日本遺族会は、戦没者の遺品の返還活動を続ける米国のNPO団体「OBONソサエティ」に協力している。
今年六月、小原一也氏が戦地に持参した日章旗の調査依頼が本会にあり、小原氏の本籍地である長野県遺族会の協力を得て、小原氏の長男が静岡県にいることを確認した。長男の小原久始さんは、姉や親族が住む故郷の長野県で日章旗の返還を希望された。
日章旗の返還を受けた小原久始さんら親族=10月8日、長野県護国神社で
小原氏の日章旗の返還を依頼された米国人ジェイ・ポロックさんは、元米兵の孫で、祖父が他界後に誕生。ジェイさんにとって会った事もない祖父が戦地から持ち帰った日章旗は、祖父とジェイさんを繋ぐ大切な遺品だったが、今回OBONの活動を知り自分が所有するよりも日本の遺族へ返還するべきだと判断し、家族全員の賛成の元で返還を依頼した。

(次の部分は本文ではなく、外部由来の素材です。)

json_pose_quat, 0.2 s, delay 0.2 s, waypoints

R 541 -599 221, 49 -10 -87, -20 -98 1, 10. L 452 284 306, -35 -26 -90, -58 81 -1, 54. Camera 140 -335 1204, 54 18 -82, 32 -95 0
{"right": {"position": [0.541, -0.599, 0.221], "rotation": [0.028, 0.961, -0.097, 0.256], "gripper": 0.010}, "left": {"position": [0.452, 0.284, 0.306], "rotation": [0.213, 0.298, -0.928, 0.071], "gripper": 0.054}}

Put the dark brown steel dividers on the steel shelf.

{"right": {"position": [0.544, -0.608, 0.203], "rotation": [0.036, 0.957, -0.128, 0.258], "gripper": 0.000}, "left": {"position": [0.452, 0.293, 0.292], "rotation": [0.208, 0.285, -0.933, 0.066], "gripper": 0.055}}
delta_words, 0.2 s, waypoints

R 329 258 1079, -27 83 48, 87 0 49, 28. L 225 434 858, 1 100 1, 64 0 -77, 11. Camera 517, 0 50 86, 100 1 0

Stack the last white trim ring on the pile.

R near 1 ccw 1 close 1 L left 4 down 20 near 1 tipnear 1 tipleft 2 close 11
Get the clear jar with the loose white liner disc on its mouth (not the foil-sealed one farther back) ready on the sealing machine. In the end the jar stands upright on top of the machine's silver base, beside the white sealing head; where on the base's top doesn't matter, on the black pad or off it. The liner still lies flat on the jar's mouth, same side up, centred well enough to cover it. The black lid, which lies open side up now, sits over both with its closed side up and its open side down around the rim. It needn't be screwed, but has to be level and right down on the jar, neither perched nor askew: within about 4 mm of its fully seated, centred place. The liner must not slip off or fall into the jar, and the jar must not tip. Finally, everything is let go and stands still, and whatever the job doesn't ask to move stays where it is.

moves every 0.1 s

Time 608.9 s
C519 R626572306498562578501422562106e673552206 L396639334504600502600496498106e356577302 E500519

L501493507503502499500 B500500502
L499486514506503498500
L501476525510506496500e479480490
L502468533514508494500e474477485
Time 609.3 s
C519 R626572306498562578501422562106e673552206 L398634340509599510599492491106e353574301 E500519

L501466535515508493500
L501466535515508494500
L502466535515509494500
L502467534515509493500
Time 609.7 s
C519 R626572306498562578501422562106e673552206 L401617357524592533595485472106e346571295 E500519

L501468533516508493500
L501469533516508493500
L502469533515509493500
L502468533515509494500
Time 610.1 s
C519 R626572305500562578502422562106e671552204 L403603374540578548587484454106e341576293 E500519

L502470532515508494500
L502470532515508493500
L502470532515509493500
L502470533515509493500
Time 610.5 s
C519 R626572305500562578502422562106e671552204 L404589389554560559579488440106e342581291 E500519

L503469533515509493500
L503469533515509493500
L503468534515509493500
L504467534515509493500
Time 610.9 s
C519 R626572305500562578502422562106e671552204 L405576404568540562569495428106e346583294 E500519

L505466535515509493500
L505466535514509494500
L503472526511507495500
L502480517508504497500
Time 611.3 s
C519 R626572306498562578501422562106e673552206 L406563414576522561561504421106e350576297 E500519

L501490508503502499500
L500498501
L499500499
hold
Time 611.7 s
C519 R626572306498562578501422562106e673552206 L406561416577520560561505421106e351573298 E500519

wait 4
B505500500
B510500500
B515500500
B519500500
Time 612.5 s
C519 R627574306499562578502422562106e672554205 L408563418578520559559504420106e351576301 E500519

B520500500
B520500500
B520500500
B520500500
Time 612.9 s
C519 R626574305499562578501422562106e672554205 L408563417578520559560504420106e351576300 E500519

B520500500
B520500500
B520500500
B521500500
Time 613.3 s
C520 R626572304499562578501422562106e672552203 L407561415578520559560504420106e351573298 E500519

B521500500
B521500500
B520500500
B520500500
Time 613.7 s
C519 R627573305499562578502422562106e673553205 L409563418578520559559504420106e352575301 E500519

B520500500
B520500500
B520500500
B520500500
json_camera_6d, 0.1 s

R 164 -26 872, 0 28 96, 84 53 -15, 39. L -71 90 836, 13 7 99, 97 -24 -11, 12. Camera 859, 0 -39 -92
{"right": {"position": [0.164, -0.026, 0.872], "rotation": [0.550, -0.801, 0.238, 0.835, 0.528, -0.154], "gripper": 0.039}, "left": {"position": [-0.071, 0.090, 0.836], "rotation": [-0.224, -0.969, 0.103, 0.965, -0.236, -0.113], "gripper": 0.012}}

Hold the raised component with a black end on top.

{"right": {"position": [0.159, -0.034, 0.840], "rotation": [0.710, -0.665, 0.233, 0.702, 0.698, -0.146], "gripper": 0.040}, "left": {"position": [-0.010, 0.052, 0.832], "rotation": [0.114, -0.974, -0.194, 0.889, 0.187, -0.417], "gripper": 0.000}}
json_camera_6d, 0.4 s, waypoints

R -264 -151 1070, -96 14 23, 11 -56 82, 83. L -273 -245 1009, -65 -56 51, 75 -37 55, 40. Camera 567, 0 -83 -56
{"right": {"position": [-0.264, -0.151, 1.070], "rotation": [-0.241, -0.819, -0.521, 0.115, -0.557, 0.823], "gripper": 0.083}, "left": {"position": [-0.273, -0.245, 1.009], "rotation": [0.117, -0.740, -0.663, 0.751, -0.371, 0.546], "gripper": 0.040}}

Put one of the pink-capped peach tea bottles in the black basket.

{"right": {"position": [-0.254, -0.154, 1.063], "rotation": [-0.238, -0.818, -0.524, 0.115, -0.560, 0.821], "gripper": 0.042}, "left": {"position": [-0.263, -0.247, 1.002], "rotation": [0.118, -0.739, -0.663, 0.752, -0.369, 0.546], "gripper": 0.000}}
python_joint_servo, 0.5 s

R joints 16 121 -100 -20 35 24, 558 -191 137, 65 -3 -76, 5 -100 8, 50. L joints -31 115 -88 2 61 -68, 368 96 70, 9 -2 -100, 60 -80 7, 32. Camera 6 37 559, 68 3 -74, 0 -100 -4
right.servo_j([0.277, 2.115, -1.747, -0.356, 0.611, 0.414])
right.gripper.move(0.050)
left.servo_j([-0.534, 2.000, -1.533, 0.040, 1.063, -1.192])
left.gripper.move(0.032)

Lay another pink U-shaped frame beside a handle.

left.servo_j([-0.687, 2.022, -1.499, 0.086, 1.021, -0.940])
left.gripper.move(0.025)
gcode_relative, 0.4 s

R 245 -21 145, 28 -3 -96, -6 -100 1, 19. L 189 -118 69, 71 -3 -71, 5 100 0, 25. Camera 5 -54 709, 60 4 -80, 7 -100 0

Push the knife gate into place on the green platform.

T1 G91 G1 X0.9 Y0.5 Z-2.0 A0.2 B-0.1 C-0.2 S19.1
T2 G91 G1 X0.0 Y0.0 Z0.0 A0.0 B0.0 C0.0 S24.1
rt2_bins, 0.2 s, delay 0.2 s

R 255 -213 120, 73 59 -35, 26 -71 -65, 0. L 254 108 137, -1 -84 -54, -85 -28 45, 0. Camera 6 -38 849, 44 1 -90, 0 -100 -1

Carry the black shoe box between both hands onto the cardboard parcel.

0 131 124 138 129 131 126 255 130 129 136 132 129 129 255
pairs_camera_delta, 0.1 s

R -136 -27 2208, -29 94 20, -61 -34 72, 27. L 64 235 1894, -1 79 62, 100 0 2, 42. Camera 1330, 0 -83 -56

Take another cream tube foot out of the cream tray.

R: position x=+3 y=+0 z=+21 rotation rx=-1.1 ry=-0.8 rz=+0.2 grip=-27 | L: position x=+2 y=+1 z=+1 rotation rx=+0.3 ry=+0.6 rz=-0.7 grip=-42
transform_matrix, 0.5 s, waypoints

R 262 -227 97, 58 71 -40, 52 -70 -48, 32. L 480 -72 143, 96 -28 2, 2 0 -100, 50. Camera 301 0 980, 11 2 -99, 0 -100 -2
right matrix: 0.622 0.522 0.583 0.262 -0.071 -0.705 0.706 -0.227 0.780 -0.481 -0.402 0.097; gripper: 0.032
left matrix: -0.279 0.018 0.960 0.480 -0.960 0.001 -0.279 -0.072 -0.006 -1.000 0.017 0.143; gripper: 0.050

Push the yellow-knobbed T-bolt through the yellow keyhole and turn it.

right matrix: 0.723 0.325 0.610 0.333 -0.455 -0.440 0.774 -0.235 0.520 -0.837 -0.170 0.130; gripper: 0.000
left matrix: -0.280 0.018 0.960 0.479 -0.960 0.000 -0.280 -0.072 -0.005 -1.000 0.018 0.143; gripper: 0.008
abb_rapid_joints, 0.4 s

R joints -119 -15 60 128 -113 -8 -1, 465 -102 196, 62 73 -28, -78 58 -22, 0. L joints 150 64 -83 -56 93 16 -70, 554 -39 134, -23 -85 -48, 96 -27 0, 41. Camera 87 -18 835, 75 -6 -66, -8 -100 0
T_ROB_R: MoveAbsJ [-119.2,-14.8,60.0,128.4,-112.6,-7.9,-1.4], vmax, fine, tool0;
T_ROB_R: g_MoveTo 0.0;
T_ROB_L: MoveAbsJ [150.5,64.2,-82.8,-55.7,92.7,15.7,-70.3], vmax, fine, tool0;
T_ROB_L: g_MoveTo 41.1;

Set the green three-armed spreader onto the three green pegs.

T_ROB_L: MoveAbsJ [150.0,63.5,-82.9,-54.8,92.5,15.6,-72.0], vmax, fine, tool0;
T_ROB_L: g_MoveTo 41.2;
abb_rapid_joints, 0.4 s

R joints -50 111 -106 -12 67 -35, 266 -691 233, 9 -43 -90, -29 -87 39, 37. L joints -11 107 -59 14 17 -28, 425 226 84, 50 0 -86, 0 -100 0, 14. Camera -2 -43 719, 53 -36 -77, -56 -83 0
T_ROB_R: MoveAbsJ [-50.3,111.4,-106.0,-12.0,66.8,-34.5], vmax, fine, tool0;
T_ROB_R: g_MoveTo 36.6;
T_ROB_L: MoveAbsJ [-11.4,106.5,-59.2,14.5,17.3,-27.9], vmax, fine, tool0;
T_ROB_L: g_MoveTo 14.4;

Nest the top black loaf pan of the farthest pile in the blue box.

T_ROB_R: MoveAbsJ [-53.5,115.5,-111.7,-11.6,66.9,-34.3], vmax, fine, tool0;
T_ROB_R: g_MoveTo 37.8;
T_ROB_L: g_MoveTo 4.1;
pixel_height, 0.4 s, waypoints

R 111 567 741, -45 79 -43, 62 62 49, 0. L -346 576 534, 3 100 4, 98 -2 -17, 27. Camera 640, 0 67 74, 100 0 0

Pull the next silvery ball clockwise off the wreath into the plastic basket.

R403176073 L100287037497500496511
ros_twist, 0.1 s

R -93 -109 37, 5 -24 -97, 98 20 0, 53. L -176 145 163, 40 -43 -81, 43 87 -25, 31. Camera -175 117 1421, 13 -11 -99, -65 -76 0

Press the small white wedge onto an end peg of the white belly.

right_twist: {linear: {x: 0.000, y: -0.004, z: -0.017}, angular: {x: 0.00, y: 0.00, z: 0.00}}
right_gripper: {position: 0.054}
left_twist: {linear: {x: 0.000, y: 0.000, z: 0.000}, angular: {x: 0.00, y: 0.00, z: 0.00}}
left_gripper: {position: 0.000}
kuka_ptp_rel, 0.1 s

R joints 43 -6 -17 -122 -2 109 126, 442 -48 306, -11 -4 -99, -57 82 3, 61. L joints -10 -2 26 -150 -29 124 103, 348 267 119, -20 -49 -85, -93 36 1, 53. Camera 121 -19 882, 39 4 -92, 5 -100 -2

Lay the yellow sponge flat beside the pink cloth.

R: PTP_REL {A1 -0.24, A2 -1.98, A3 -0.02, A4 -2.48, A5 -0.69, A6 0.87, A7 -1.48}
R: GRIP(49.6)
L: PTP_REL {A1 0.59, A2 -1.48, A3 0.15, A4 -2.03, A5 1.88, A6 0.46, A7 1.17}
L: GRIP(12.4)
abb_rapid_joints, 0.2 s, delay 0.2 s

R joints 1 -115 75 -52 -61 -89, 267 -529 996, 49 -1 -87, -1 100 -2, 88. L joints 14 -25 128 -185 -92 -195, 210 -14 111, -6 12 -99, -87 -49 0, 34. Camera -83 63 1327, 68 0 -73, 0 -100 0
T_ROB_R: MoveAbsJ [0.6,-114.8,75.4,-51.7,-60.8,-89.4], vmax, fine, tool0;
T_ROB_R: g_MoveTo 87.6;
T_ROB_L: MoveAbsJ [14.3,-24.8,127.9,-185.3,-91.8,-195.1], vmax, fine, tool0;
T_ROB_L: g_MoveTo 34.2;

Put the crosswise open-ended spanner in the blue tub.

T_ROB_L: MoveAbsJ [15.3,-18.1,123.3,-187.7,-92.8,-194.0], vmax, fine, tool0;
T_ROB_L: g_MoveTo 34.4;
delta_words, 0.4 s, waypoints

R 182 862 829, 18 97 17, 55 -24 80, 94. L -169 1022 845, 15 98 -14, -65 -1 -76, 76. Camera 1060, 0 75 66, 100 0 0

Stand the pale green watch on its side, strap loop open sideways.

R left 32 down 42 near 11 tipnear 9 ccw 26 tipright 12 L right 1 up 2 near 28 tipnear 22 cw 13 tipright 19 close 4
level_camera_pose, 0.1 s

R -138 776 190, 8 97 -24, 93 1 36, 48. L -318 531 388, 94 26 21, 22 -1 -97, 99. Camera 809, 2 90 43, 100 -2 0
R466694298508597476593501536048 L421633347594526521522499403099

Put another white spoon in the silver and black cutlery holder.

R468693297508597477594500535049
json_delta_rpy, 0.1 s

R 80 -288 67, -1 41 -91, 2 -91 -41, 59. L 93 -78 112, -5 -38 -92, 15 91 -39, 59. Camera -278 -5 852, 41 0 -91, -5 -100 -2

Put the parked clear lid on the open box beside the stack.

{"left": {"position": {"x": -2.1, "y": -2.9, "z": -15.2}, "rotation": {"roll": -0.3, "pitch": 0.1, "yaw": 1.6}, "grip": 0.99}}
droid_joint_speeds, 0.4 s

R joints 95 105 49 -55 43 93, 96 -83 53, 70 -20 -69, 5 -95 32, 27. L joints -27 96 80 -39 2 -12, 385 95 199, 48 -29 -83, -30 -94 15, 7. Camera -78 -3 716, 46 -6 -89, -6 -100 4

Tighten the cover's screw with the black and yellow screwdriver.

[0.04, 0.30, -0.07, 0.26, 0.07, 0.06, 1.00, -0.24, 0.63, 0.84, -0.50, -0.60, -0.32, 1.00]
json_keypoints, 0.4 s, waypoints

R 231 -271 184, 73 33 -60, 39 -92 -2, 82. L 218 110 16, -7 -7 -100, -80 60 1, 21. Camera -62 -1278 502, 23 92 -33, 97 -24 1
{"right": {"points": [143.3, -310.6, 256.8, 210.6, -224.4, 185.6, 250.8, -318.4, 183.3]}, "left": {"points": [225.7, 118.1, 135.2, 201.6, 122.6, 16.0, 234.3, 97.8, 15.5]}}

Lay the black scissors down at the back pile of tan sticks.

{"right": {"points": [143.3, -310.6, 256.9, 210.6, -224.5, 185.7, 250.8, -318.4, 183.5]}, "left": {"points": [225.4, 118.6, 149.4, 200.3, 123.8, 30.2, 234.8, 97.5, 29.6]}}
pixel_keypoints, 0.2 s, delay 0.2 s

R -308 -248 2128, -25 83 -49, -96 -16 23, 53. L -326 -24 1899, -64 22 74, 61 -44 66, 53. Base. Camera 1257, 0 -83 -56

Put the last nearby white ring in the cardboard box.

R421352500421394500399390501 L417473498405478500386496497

遺族が判明したことを聞いたジェイさんは小原さんに対し「こうして旗が小原様のご子息に戻ることを知り、ご子息にとって安らかな平和と終止符が訪れることを祈念できますこと、これ以上の喜びはありません。」とメッセージを送った。
十月八日、長野県護国神社で小原氏の親族十人が見守る中、滞りなく返還式は終了した。